You allow yourself to enjoy uninvited conversation with strangers, the radiators on full blast, and the obligatory drunk person dropping station concourse Cornish pasty crumbs in your lap. Hey, you might even share a M&S gin in a tin with a neighbour. ‘Tis the season of goodwill. But, of course, in these exceptional times, not only is the idea of a sardine-like train enough to induce a sweat but it's safe to assume many will opt for alternative transport or not go home at all.
Much like the confusing appeal of a packed nightclub dancefloor, the Christmas train journey is enjoyable in spite of its objective faults. Busy, stressful, hot (always so hot?) It is a collective endurance test with the promise of what lies ahead. This urban exodus to the suburbs of Britain is our gateway to turkey, presents, a Brexit-related fight, and the big tin of Quality Street that only your parents can afford. A very merry Christmas indeed.
The unruly Christmas Eve pub crawl, Joanna Whitehead
The Christmas Eve pub crawl is a tale as old as time. Carols From King’s hasn’t even dropped yet, but across the land, folks are already prepping for a night they’re unlikely to remember that’s guaranteed to take the shine off the Christmas banquet.
As the years go by, the hangovers become harder to shake off, so I like to start early and finish early. Ideally, I’m in the pub for 5pm. At this stage of the evening, you might be lucky enough to score a table and chairs. Within a few hours, none of this will matter, having discovered that the wildly inappropriate man from up the road makes an ideal perching point. Scandalous (but consensual) behaviour is actively encouraged. Everyone’s hyped and boozed and it would be remiss – nay, negligent – not to take love towards your fellow man to its natural conclusion.
This is also a time of year for maximalist dressing.

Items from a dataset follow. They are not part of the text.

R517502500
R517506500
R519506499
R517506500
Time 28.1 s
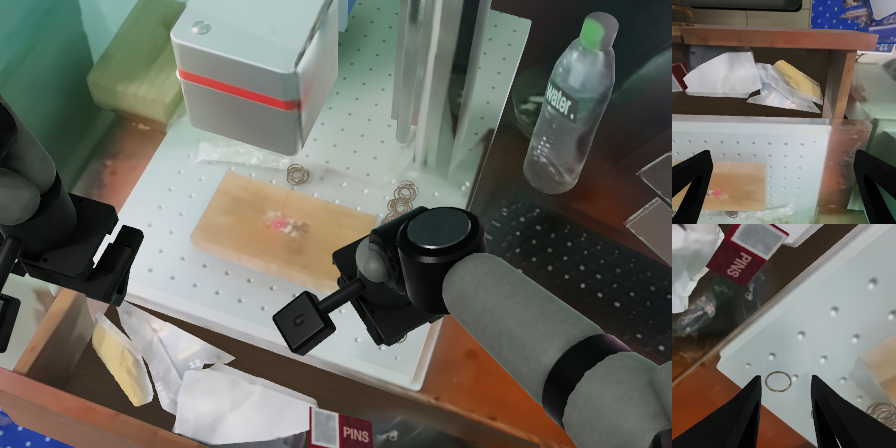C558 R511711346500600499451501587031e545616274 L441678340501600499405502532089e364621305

Loud, garish and covered in glitter – I like my Christmases how I like my women. Attempts at tasteful dressing or minimalism warrant scorn. The soundtrack should be trashy Christmas songs past and present. Collective singing can be a stirring, joyful experience. Is it even Christmas unless you’re pressed up against a stranger, gazing deep into each other's eyes, screeching out the final chorus of “Fairytale of New York”?
If you make a fool of yourself, no matter – it’s simply time to move on to the next pub. This year, social distancing and the requirement to eat “a substantial meal” fly in the face of all we hold dear. Is singing even allowed? I’m already counting down to 2021.